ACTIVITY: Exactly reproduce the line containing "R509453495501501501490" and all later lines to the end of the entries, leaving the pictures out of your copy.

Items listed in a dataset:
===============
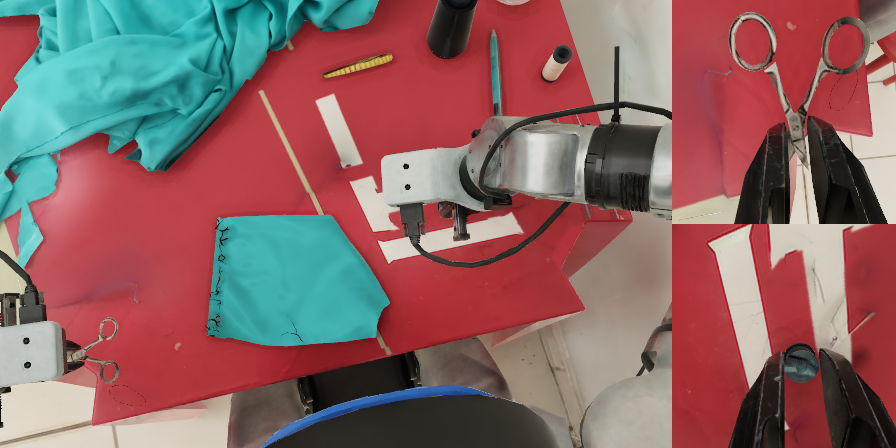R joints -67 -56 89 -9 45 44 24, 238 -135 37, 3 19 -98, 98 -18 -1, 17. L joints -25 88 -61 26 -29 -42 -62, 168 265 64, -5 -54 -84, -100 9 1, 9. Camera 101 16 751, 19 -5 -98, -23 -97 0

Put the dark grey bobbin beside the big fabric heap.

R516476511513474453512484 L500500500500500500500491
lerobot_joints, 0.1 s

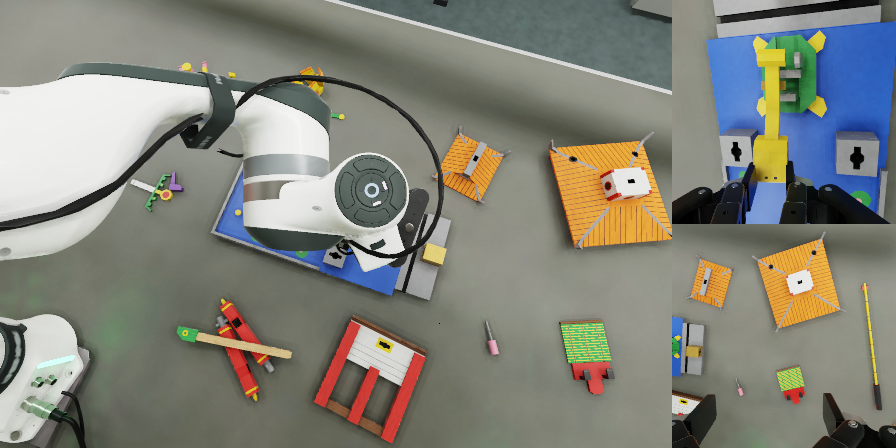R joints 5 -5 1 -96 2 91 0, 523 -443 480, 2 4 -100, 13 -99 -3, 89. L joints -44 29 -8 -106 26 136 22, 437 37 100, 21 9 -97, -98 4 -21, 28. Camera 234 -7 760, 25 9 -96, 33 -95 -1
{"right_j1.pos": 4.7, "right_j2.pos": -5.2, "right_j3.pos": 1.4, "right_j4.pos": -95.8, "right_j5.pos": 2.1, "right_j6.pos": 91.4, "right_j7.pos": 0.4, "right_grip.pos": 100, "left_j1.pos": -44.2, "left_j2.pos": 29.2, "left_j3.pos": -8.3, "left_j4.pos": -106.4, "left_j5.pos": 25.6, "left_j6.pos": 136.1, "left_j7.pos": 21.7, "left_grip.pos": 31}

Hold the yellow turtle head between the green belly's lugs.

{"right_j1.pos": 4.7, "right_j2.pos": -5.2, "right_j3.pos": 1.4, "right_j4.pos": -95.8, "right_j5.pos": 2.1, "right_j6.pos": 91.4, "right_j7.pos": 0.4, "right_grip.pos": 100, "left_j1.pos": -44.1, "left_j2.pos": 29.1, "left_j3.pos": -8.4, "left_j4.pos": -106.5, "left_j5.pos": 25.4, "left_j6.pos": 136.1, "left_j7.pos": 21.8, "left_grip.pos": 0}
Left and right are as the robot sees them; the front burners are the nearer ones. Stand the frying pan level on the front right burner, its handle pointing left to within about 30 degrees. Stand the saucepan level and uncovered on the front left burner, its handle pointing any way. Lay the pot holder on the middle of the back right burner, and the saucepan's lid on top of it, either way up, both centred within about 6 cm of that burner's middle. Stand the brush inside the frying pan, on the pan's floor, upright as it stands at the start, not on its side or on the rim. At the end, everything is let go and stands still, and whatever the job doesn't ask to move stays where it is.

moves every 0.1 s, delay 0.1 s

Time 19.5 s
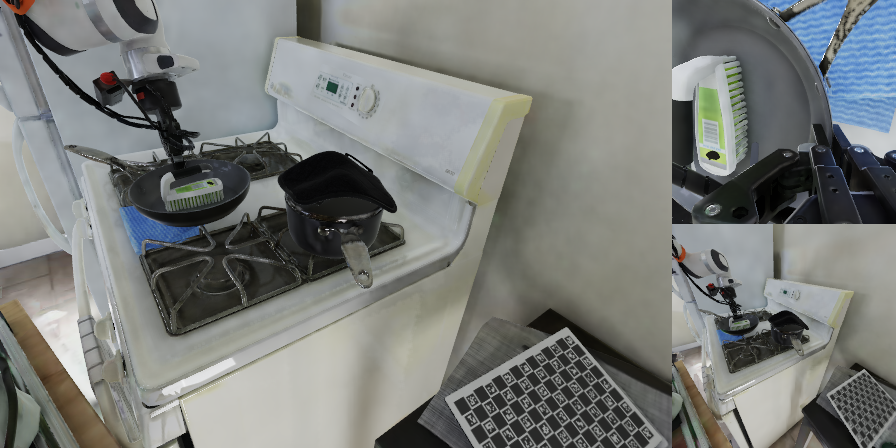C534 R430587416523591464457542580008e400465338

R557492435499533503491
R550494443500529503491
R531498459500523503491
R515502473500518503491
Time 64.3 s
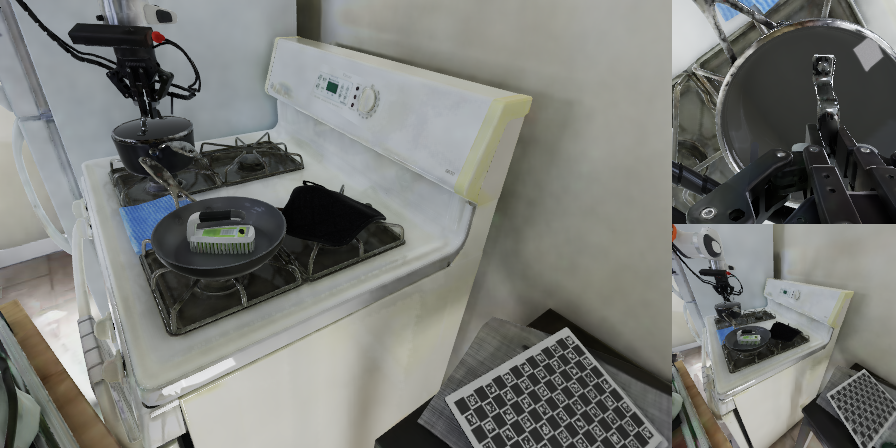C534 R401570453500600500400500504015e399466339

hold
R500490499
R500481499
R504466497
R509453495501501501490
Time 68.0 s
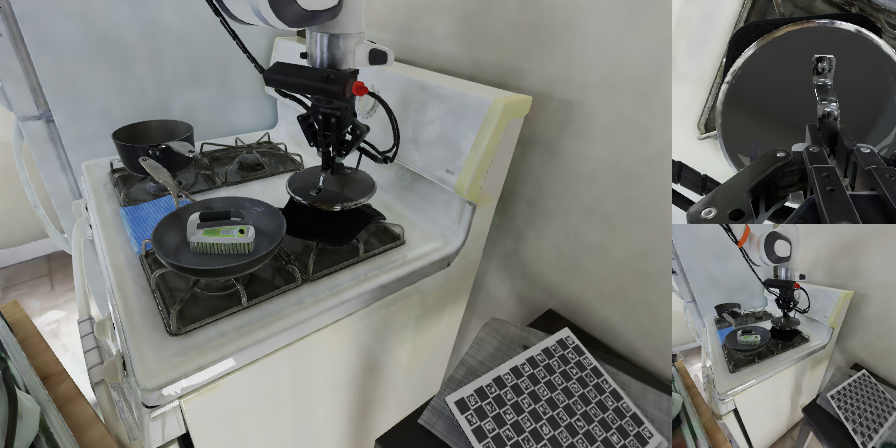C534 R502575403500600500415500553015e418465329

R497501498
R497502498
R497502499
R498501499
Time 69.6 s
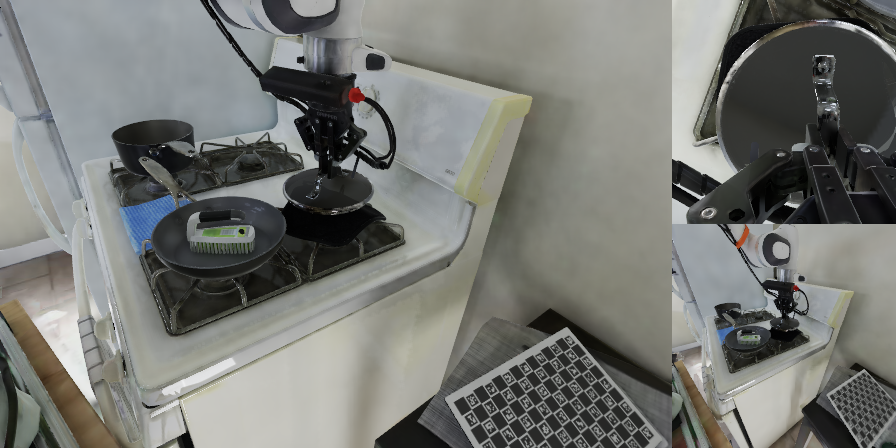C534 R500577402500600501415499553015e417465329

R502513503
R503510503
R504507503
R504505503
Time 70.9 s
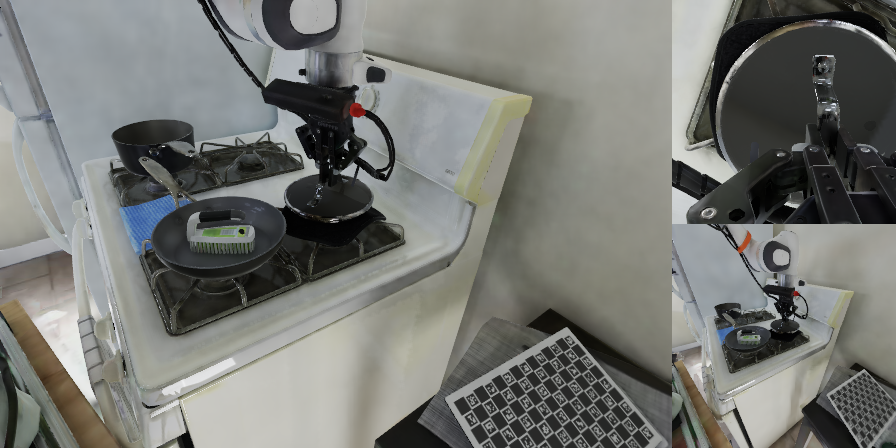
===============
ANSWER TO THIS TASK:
R509453495501501501490
Time 68.0 s
C534 R502575403500600500415500553015e418465329

R497501498
R497502498
R497502499
R498501499
Time 69.6 s
C534 R500577402500600501415499553015e417465329

R502513503
R503510503
R504507503
R504505503
Time 70.9 s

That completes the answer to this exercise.